Differences from Linux:

- Infiniband drivers must use the INIT_IB_DEVICE_OPS() macro to set
the sizes needed for allocating various IB objects, when adding
IB device instances.

Security:

- PRIV_NET_RAW is needed to use raw ethernet transmit features.
- PRIV_DRIVER is needed to use other privileged operations.

Based on upstream Linux, Torvalds (5.7-rc1):
8632e9b5645bbc2331d21d892b0d6961c1a08429

MFC after: 1 week
Reviewed by: kib
Differential Revision: https://reviews.freebsd.org/D31149
Sponsored by: NVIDIA Networking


# c3987b8e 16-Jun-2021 Hans Petter Selasky <hselasky@FreeBSD.org>

ibcore: Declare ib_post_send() and ib_post_recv() arguments const

Since neither ib_post_send() nor ib_post_recv() modify the data structure
their second argument points at, declare that argument const.
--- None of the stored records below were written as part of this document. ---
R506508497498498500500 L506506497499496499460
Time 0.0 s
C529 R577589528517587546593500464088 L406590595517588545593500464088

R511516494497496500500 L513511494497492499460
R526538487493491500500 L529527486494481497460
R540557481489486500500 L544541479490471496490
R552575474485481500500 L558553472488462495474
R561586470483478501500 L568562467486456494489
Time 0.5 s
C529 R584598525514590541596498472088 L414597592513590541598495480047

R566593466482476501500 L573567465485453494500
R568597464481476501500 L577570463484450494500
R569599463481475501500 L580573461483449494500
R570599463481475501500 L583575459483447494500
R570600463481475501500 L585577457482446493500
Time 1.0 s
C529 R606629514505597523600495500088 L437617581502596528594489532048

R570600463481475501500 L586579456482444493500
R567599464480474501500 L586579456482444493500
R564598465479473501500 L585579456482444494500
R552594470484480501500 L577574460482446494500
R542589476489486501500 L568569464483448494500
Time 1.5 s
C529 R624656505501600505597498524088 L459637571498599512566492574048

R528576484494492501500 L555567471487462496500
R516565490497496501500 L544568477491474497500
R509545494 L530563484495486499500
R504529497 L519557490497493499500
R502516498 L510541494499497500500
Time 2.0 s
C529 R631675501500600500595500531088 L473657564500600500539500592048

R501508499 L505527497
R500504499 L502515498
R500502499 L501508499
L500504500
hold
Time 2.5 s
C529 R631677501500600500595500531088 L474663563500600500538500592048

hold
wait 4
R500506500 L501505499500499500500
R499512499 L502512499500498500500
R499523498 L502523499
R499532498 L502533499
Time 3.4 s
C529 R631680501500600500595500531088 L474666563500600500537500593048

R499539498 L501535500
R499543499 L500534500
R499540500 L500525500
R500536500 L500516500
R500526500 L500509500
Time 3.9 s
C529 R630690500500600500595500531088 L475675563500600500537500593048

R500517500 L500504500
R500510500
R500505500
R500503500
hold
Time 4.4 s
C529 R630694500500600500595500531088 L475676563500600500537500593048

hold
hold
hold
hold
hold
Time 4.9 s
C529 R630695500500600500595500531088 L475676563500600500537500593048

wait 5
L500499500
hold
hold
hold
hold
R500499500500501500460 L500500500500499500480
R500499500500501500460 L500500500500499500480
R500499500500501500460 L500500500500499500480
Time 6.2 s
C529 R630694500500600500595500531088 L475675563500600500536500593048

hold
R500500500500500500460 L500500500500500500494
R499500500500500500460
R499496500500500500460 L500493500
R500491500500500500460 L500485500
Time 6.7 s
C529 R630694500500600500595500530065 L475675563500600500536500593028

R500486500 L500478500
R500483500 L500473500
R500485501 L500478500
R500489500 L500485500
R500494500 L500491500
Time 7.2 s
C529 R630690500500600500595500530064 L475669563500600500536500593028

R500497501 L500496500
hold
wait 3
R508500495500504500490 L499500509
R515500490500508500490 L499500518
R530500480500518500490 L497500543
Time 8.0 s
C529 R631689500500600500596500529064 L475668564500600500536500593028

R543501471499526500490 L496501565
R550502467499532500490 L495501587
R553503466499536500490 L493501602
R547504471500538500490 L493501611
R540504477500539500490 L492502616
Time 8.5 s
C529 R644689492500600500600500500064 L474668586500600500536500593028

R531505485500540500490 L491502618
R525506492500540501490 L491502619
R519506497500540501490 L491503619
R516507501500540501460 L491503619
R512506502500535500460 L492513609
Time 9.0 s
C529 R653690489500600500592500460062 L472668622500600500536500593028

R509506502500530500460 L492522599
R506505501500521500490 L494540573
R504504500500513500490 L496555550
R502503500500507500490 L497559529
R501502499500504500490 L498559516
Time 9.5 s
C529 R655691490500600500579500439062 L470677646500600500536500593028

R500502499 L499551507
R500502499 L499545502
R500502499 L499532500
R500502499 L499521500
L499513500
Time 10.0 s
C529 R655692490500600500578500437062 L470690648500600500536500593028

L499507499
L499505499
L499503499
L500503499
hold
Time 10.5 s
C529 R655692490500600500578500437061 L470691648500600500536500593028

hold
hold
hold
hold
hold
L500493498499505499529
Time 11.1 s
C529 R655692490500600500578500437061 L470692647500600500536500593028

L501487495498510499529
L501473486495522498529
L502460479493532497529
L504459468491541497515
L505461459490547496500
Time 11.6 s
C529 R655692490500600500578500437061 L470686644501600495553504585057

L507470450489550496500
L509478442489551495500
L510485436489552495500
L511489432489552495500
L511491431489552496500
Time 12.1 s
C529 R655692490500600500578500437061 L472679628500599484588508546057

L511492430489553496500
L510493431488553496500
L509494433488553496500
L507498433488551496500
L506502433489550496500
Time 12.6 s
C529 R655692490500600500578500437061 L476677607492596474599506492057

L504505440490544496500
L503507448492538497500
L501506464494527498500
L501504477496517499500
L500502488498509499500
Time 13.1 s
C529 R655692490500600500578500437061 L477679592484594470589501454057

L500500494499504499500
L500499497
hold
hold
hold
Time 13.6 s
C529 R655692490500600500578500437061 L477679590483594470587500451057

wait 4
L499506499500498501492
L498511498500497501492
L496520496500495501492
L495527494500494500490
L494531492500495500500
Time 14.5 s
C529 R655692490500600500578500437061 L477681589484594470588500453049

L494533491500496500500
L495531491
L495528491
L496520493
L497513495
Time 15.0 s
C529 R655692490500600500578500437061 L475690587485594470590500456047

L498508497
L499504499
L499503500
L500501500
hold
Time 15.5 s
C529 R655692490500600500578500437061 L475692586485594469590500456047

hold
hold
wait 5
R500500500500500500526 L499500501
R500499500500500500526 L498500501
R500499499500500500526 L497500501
This change
makes it necessary to declare the 'bad_wr' argument const too and also to
modify all ULPs that call ib_post_send(), ib_post_recv() or
ib_post_srq_recv(). This patch does not change any functionality but makes
it possible for the compiler to verify whether the
ib_post_(send|recv|srq_recv) really do not modify the posted work request.

Linux commit:
f696bf6d64b195b83ca1bdb7cd33c999c9dcf514
7bb1fafc2f163ad03a2007295bb2f57cfdbfb630
d34ac5cd3a73aacd11009c4fc3ba15d7ea62c411

MFC after: 1 week
Reviewed by: kib
Sponsored by: Mellanox Technologies // NVIDIA Networking


# d92a9e56 16-Jun-2021 Hans Petter Selasky <hselasky@FreeBSD.org>

ibcore: Simplify ib_modify_qp_is_ok().

All callers to ib_modify_qp_is_ok() provides enum ib_qp_state makes the
checks of out-of-scope redundant. Let's remove them together with updating
function signature to return boolean result.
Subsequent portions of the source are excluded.